In my view, this is one of the most important contributions of LLMs for statisticians and quantitative analysts. They are very useful for data processing, statistical modeling, mathematical programming, reporting, and formatting results.
They have also become valuable for producing deliverables: structuring documents, improving explanations, formatting tables, describing figures, and interpreting results. Earlier versions of ChatGPT still made many mistakes in these tasks, especially in technical reasoning and references. Recent models are much better, although they still require careful validation.
In my work, I see them more as very fast research assistants than as autonomous experts. They can accomplish in a few hours what we might previously have assigned to a research assistant for several days: exploring a method, proposing code, generating a first version of a chart, rewriting an interpretation, or automating part of a report.
But this speed comes with one condition: human supervision and validation remain essential.
The risk of hallucination is not theoretical. A recent example made this very clear: according to the _Financial Times_, EY Canada withdrew a study used to promote its cybersecurity services after it was found to contain fabricated data, misattributed citations, and even a reference to a McKinsey report that did not exist.
This is exactly why I find the study by Winberg et al. interesting. It does not simply ask whether ChatGPT can write code. It addresses a more important question: under what conditions can we trust AI-generated code?
For me, the answer is clear. We can use LLMs to work faster, but not to absolve the researcher of responsibility. The researcher still needs to verify assumptions, validate the data, test the code, compare results with benchmarks, and ensure that the interpretation is correct.
In other words, AI is deeply transforming the way we work, but it does not eliminate the need for expertise. In fact, it makes expertise even more crucial. The more powerful the tool becomes, the more necessary it is to know when to trust it and when not to.

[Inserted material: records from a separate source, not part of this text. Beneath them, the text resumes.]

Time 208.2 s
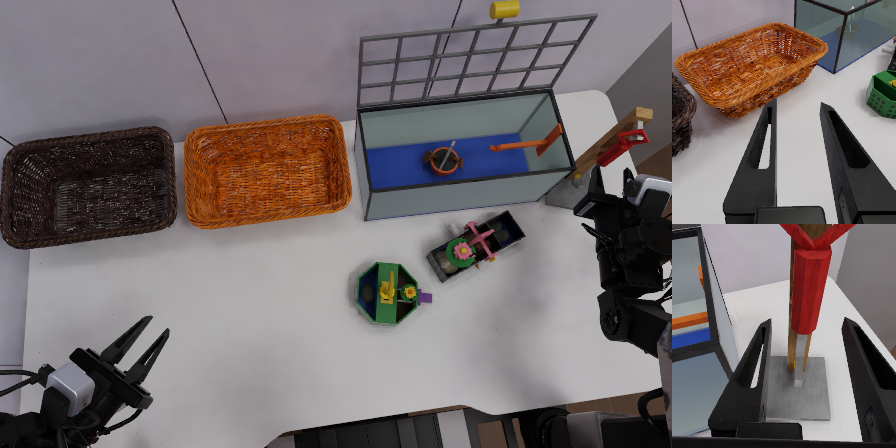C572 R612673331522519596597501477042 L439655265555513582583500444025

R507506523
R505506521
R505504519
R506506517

Finally, the adoption of AI tools will continue to transform the way we work. Some processes will become more efficient, others will disappear, and more sophisticated workflows will emerge. To remain competitive, we need to keep learning, keep working, and be ready to integrate these tools into our professional lives.
At the same time, AI will also transform the way knowledge is produced and shared. As these tools enhance productivity, an article that once took a month to complete can now sometimes be finished in just a week. This is beneficial in many ways: it lowers the barriers to writing, enables more people to share their ideas, and accelerates the dissemination of knowledge.

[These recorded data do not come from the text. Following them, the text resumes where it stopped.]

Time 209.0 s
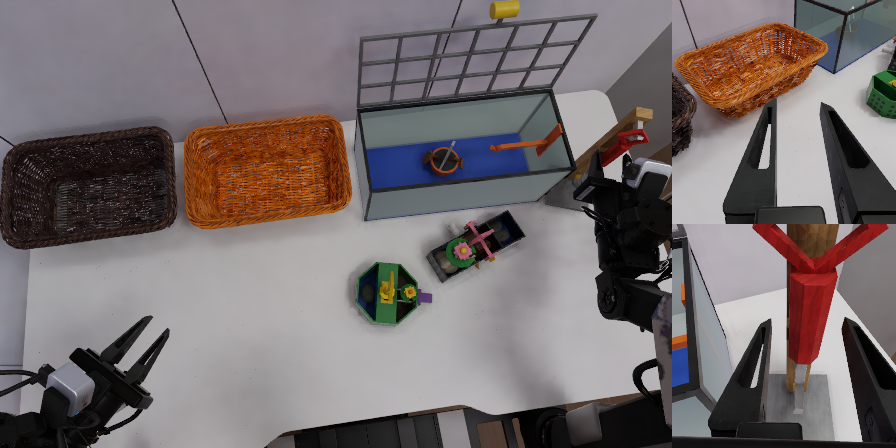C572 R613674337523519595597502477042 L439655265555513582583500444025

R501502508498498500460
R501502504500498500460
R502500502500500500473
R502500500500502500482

However, it also presents a new challenge. If everyone can generate more content more quickly, the internet will become even more crowded. The reach of each article may not be the same as before. Some writers may feel discouraged, particularly if their work receives less attention despite the effort invested.
In my opinion, this will lead to a new form of inequality between those who can effectively use AI and those who cannot, as well as between those who write solely to produce content and those who write out of genuine passion for the subject.

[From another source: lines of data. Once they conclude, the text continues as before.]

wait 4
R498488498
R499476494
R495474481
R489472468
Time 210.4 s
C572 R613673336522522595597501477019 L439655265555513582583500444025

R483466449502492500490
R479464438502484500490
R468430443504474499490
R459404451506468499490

In the long term, I believe that those who will persevere are those who are genuinely passionate, those who seek to learn, think deeply, and share knowledge with others. While AI may speed up writing, it will not replace curiosity, discipline, and the desire to contribute something meaningful.
References
Winberg, D., Tsai, E., Tang, T., Xuan, D., Marchi, N., & Shi, L. (2026). Can AI write your code? A case study of chatgpt’s statistical coding capabilities for quantitative research. _Health Economics Review_.